My first exposure to superfoods was the spirulina craze in the 1970s. The New Age was coming to the fore and entrepreneurs were selling the stuff at health food stores. After that a lot of other blue-green algae products were on the shelves. Americans love “super” things: Superman, Super Bowl, Super 8, .38 Super, super slo-mo, super-sized, ad nauseum. We also love instant fixes: just gobble up some spirulina and your nutritional and health needs will be met!
More supposedly-super foodstuffs came to our attention over the years like acai berries, arugula, and quinoa, and ones we already knew about like Greek yogurt, pomegranates, and wild-caught salmon attained super-status. We live in a food-and-health obsessed time, you can’t just drink water (or beer) anymore you have to have kombucha, green tea, or coconut-water kefir.
I’m glad that people are focused on their health. The one thing most of us can do is exert some control over what we eat. We are fortunate that we live in a world of super-abundance. The biggest problems we have in the States come from eating TOO MUCH food! Or at least too much food that isn’t adequately nutritious. We have way too much information, too, and much of it is ill-informed, ideological, or both. Nutrition isn’t that hard. We know about essential amino acids. We know about vitamins, minerals, and other necessary trace chemicals. We know about carbohydrates, proteins, lipids (fats and oils), and fiber. We know about meat and dairy and vegetables and grains and fruits. We can be omnivores or vegans or what-have-you and still get adequate nutrition. Like I said, it’s not that hard. Dieting can be hard. That I get. Sticking to your plan takes discipline, especially with food-porn ads on TV and temptation everywhere. I don’t mean to minimize the efforts people make, just that the basic nutritional facts are pretty straightforward.

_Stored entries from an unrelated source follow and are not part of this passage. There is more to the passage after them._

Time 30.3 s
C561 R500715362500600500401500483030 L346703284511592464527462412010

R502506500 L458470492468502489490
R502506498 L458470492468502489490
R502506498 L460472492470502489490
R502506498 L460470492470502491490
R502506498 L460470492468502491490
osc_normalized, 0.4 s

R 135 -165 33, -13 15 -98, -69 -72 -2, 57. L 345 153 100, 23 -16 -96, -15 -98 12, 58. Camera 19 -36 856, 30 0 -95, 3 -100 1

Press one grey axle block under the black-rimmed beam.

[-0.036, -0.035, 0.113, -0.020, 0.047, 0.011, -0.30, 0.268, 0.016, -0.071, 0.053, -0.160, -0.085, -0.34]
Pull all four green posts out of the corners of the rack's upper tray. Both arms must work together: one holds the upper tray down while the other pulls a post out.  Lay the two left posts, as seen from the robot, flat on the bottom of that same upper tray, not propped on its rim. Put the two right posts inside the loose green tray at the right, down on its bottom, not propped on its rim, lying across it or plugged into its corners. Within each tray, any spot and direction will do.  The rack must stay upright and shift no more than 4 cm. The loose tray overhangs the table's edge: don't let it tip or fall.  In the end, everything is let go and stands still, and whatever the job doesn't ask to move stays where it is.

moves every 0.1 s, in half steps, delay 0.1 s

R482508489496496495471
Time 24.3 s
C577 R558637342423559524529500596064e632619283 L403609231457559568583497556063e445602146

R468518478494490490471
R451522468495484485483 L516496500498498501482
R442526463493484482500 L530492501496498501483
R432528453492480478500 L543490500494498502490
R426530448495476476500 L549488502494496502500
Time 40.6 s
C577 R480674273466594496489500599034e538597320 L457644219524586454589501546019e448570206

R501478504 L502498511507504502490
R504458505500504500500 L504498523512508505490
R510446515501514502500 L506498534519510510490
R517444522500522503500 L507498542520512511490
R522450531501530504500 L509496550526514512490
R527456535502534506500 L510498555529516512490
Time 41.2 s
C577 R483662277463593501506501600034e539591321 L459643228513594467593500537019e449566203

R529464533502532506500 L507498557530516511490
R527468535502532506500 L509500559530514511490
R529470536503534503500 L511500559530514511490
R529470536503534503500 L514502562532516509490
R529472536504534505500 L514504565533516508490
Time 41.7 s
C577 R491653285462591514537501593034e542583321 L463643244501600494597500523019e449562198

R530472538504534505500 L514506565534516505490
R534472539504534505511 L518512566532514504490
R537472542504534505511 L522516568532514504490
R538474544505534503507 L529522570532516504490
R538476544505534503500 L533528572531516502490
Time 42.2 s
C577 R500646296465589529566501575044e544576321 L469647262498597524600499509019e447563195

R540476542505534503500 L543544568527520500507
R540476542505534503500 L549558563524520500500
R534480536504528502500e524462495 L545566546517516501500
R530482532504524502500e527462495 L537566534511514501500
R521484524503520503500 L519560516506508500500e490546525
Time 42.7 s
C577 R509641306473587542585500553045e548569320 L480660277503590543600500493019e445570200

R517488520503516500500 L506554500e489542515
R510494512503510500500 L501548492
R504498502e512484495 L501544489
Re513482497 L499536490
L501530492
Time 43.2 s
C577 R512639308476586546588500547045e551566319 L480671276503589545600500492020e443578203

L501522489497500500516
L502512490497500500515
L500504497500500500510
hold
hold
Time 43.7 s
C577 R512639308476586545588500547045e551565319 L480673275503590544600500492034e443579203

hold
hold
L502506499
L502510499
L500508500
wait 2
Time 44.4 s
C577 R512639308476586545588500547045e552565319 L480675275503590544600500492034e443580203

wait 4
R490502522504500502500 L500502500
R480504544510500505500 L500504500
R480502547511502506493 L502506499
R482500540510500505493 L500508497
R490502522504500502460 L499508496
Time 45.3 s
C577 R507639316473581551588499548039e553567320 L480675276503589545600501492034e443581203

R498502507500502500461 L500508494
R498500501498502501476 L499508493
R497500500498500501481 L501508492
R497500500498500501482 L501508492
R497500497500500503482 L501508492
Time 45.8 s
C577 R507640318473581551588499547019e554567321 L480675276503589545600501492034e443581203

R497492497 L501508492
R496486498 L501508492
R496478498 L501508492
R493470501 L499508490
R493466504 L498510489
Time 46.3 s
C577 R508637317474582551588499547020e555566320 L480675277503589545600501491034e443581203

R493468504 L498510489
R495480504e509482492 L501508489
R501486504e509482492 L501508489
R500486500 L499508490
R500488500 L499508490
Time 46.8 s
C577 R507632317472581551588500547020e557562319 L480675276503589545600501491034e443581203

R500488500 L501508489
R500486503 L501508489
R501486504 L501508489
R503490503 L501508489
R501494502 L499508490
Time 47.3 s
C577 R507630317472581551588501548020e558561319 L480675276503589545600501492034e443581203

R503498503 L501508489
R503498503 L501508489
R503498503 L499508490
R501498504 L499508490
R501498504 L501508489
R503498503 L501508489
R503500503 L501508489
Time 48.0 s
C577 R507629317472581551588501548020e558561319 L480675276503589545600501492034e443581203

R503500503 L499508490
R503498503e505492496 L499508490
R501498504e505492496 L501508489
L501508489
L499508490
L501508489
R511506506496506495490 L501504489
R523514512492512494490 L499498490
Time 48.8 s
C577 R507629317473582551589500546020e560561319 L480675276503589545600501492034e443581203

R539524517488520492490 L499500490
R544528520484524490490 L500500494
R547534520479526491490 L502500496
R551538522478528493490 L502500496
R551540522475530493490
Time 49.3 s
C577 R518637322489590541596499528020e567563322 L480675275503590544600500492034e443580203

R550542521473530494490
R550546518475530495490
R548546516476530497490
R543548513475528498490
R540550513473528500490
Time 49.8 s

The problem is that what you eat is only one part of the health puzzle. There are plenty of hereditary factors and our levels of physical activity vary widely. We are exposed to different environmental influences as well. How we eat and what we eat is largely cultural, there is no such thing as “real” food, anything a human can and will eat is potentially food. I suppose mother’s milk, eggs, and seeds might be the only “real” foods, that is, foods designed by nature to be food for the young organism. All the rest of what we eat was determined largely by trial-and-error and what was locally available.
Thus we look for science to guide us when it comes to nutrition and unfortunately science isn’t much help. Science works incrementally, and it works by isolating variables. Studying human diets is damn near impossible without imprisoning people in a sealed environment, controlling their food supply, analyzing their poop, and monitoring their vitals. Even if you could do that for several months you might need years to learn anything. Thus science can tell us if blueberries are better antioxidants in vitro compared to red wine, but it can’t tell us if eating blueberries will prevent cancer.
So we get a million goddamn websites claiming to give us nutritional expertise when really they mostly express the biases of the self-styled nutritional experts. If you are opposed to aquaculture or genetic engineering or somesuch then you will tell people that the foods produced in those ways are bad. It has nothing to do with the food, but rather with the ideology of the food writer. In a capitalist system we exert a sort of voting pressure by our dollars and so motivated consumers buy things like “locally-grown” or “organic” or “fair trade” in order to promote those values. Thus we tie politics and personal ethics into our food decisions. Not that I have any objection to such things, just that our dietary choices are not simply about feeding our muscles and organs but also about our, for lack of a better phrase, spiritual needs. We all know Matthew 4:4 . . . Man shall not live by bread alone . . .
It is only because we are so wealthy, compared to many other places, that we spend so much time and energy on our food choices. We get to wander up and down the aisles and say “yes” or “no” to a great variety of products. We aren’t going to go hungry. We don’t have to stand in line for a loaf of bread, or even worse, for a bucket of fresh water. We can decide whether our tap water is adequate enough for our needs and replace it with another source if we don’t like it. That’s an amazing luxury. If the oat bran cereal you eat in the morning doesn’t taste good or has too much sugar in it or not enough fiber you can substitute something else. Many millions of people have no such choices, they are often concerned about whether or not they will even get a next meal.
Over the millenia of our existence human beings have eaten an extraordinary variety of things. Our bodies are robust and adaptable, we are not hothouse flowers. With 7.6 billion of us and counting, it’s going to take a hell of a lot of food to keep us going. It’s likely we’ll have to be open to some new choices and to some new attitudes about what is and isn’t food and what is and isn’t “good for you.”
I understand that rutabagas are making a play for superfood status. Frank Zappa & the Mothers of Invention were all over this one back in the day!